Колесница времени - Татьяна Степанова
Шрифт:
Интервал:
Закладка:
— А как дела с баллистической экспертизой? — спросила Катя.
— Гильза от пистолета «ТТ», как и пули в предыдущих случаях.
— А что дала проверка по банку данных?
— Ничего.
— Ничего? Значит, этот пистолет «ТТ» нигде до этого раньше не светился?
— Ни по одному зарегистрированному в банке данных преступлению.
Катя замолчала. И тут — провал…
— Ладно, я буду на связи, мне надо домой возвращаться, — сказала она.
— Слушай, я тревожусь за тебя.
— Я буду осторожной, — пообещала Катя.
Она купила в кафе горячие вафли, круассаны и булочки с корицей. Взяла кофе в картонном стаканчике. Пока шла до подъезда, жадно пила его на ходу.
Тихонько открыла дверь квартиры ключом. Прислушалась, потом заглянула в комнату.
Данила по-прежнему спал. Катя решила ждать, когда он проснется.
Она села в кресло у окна, обдумывая события минувшего дня и ночи. Лиля права — вроде бы в сложившейся ситуации именно Женя и ее муж — главные подозреваемые в убийствах Саянова и шофера — Фархада. Исповедь Жени лишь подтверждает эту версию, несмотря на то, что она отрицает их с мужем причастность к убийствам.
Тогда, выходит, именно Женька стреляла в меня ночью? Или она сообщила мужу, что я говорила с их горничной, и это он меня подкараулил?
Катя ощущала внутри себя холод, когда думала о том, что случилось у гаража. Можно ли верить школьной подруге? То, что Женя поведала об их супружеской жизни…
Катя вспомнила, как невольно подслушала ночью в их доме, в Прибрежном… Сладкий, бесстыдный стон наслаждения… Она ведь тогда решила, что это муж так ублажает Женьку.
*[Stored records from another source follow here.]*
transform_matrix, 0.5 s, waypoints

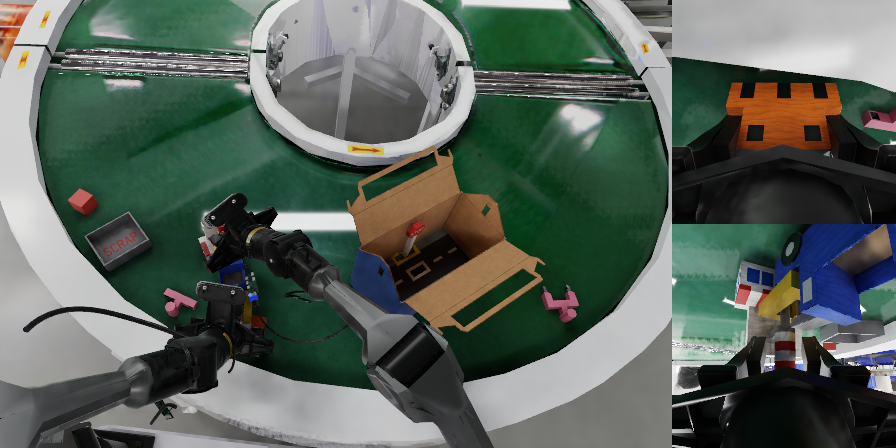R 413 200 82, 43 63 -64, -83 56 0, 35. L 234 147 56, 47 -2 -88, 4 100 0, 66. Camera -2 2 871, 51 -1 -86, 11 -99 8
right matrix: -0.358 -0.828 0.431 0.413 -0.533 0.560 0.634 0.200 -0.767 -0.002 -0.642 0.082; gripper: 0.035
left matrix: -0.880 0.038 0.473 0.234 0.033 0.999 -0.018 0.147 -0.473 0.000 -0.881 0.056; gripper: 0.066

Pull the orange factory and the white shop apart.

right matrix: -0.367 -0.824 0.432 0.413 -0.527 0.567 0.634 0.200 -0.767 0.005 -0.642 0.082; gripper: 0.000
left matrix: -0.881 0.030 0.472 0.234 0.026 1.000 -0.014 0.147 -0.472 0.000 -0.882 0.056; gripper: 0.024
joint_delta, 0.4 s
А что же теперь, после его публичного признания?
Катя бросила взгляд в сторону Данилы.
Или это кто-то шалил в ту ночь не с Женькой, а с горничной-филиппинкой?
Или все же инцест — брат, утешающий сестру, муж которой гей…
Или Герман?
Катя закрыла глаза — Герман… Вот он уехал, а его образ остался. Катя видела его перед собой — сильный мужчина, она не обратила внимания на него как на мужчину, думала о нем лишь как о подозреваемом. А он… он вдруг спросил, вышла бы она за него замуж?
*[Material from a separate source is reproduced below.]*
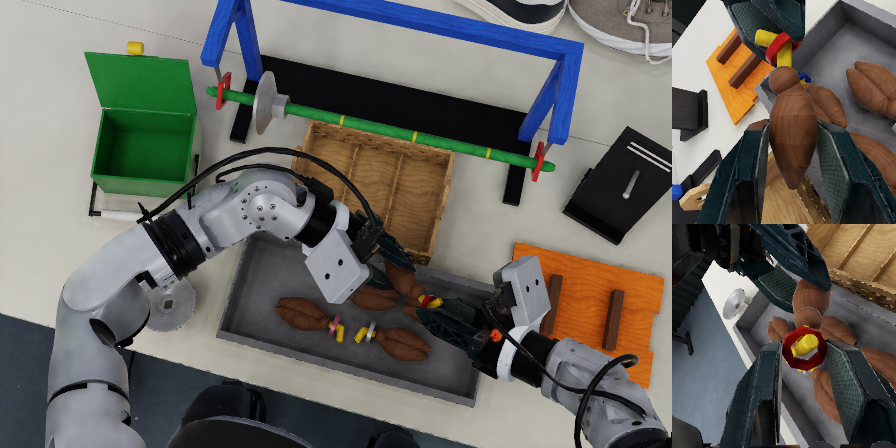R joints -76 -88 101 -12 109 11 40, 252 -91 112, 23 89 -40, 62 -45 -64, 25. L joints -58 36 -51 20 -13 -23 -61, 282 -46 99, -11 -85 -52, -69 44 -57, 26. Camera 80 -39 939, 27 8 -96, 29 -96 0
К чему такие вопросы в четыре утра?
Герман… И при чем тут притча о последней соломинке?
— Sub umbra…
Это тихо произнес Данила.
Катя встала с кресла и подошла к нему. Глаза его по-прежнему закрыты, лицо — бледное, как у вампира.
Sub umbra… Во мраке…
Она протянула руку, чтобы убрать волосы с его лба.
И — он поймал ее руку за запястье. Крепко, крепко сжал.
Его взгляд…
— Ты мне снишься?
— Не валяй дурака, — сказала Катя.
Не отпуская ее руки, он приподнялся, сел.
— Я же сказал, что мы еще встретимся.
— Где у тебя болит?
— Везде, — Данила улыбался разбитыми губами. — Сыграй роль доброй самаритянки, а?
Катя высвободила свою руку из его ладони.
— До ванной сам дойдешь или тебя довести? Тебе надо умыться.
— А мы все же провели с тобой ночь. — Данила усмехнулся и встал. — Ночь, проведенная вместе, сближает.
Все закончилось ничем. Данила умылся в ванной. Подошел к Кате на кухне — она заваривала крепкий чай.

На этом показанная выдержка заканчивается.